Un vent glacé souffle tout le jour et une pluie fine nous pénètre. Je remarque, dans cette simple besogne, la différence des mentalités ; certains, bien que taillés en hercules, travaillent pour la forme ; ils sont la plupart du temps partis, Dieu sait où. D’autres font vraiment tout ce qu’ils peuvent, tel par exemple l’ambassadeur in partibus ; et il n’est pas fort, cependant ; il est même tuberculeux ; je m’en aperçois à sa maigreur, et à la toux sèche qu’il ne peut pas retenir.
Ce travail terrible ne finit qu’à quatre heures. Je reviens tristement seule, car les hommes ont marché plus vite que moi. Le trajet est fort long ; je suis mouillée, mon costume tailleur est plein de boue, ainsi que mes mains ; je trébuche avec mes mauvaises chaussures sur le pavé boueux des rues interminables. C’est cela, l’idéal que je suis venu chercher aussi loin ? Je suis comme une mendiante. N’en pouvant plus, j’entre dans une « stolovaïa » de l’Arbat, où je demande un chocolat pour mes derniers six mille roubles ; je n’aurai même pas pour payer le petit pain qui en coûte quatre mille.
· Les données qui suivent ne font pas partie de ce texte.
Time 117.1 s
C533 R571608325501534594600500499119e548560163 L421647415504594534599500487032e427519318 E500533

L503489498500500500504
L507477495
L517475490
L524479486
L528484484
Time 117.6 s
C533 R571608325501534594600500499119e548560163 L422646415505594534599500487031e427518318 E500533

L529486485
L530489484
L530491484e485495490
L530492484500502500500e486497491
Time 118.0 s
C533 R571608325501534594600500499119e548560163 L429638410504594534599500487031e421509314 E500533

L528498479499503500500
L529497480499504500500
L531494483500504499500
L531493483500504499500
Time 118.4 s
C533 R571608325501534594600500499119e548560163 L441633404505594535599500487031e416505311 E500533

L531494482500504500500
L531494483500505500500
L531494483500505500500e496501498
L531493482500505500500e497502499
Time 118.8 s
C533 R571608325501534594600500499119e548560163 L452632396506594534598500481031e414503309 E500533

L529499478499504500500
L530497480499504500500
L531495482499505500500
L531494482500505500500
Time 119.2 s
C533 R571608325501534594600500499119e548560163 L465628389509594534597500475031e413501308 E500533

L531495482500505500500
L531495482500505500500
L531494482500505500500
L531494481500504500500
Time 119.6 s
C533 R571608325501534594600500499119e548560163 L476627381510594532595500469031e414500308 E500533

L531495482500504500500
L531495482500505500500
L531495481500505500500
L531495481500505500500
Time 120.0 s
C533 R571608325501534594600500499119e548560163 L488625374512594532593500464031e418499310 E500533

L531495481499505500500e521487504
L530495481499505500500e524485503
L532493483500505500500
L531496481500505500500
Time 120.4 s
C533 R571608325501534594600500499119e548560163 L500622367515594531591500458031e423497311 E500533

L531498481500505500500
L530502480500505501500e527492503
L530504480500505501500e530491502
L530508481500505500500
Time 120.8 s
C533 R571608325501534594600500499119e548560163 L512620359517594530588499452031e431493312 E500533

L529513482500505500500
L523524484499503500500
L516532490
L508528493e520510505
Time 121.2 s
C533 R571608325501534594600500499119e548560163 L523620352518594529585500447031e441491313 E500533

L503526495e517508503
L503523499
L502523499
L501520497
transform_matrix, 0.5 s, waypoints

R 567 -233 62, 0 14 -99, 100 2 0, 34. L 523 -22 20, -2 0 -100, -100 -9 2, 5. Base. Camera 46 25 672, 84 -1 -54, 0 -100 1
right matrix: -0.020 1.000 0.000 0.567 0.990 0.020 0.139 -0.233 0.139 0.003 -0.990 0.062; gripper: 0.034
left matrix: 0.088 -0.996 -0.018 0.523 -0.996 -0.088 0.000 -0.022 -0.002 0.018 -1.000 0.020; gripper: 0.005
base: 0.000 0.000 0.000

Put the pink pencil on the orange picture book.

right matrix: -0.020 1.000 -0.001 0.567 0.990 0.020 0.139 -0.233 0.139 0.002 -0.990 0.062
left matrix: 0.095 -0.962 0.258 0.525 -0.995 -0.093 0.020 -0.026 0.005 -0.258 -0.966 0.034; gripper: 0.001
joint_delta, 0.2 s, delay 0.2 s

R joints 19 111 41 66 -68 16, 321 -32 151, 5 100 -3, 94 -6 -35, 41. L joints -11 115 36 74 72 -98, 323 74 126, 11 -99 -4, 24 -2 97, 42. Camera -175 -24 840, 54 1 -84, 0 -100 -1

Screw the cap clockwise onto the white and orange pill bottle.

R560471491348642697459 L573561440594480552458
C’est un endroit relativement chic ; le patron me regarde d’abord de travers, mais la patronne me connaît, je suis déjà venue. Elle considère mes mains et mes vêtements boueux et me demande d’où je viens ; je le lui dis. Elle fait alors une moue de dédain ; évidemment, elle n’est pas communiste.
Le soir, au dîner, les camarades me disent que mon acte « d’indiscipline » a mis à l’envers toutes les cervelles féminines de l’hôtel. Les anarchistes, qui tiennent absolument à ce que je n’ignore rien des dessous du régime, me montrent la prostitution qui revient avec la nouvelle politique.
Elle n’avait pas disparu, ajoutent-ils ; si vous ne la voyez pas, c’est parce que vous êtes femme ; nous la voyons, nous autres hommes. On peut avoir facilement une femme pour cinquante mille roubles. Un exemple vient illustrer leurs dires ; un « délégat » au Congrès International s’est fait ces jours derniers entôler à Moscou et c’était, horreur, l’argent que le Komintern lui avait donné pour son retour !
Les anarchistes, qui ignorent les questions féministes, ne voient dans la chose que l’immoralité traditionnelle : j’ai la peine d’y voir la persistance du vieil esclavage féminin. Si la prostitution existe, c’est que, ici comme ailleurs, les hommes sont seuls les maîtres de l’argent ou de ce qui en tient lieu. Pour être bien nourries et bien habillées, les jeunes femmes qui ont de la beauté se font entretenir par les puissants du jour ; les sodkom ou maîtresses de commissaires sont un objet de scandale. On raconte à leur sujet la plaisante anecdote suivante :
Une longue queue, comme on en voit beaucoup à Moscou, stationnait devant un bureau où l’on donnait des cartes de paioc. Les gens attendaient là depuis des heures lorsqu’une jolie jeune femme de mise élégante, chaussée de magnifiques souliers jaunes à talons de 18 centimètres, passe hardiment devant la file des expectants. Elle laisse tomber sur eux un regard méprisant et pénètre d’autorité dans l’édifice. Elle en ressort bientôt, tenant sa carte à la main.
Un pope, qui stationnait là depuis longtemps s’étonne de l’injustice criante ; il demande à ses voisins comment il se fait que la dame puisse être ainsi privilégiée.
— Ce n’est pas étonnant, lui dit-on ; c’est une sodkom. Le pope n’est guère mieux renseigné, mais c’est un homme avisé et il se dit en lui-même : « S’il suffit d’être sodkom pour passer tout de suite, je vais dire que je le suis. »
Le voilà qui sort du rang, entre dans l’édifice et dit au fonctionnaire qui distribue les paiocs : « J’ai le droit d’être servi de suite, je suis « sodkom ».
L’employé, scandalisé, au lieu de faire droit à la demande du pope, appelle un agent de la tchéka et le fait conduire en prison sous l’inculpation de sodomie.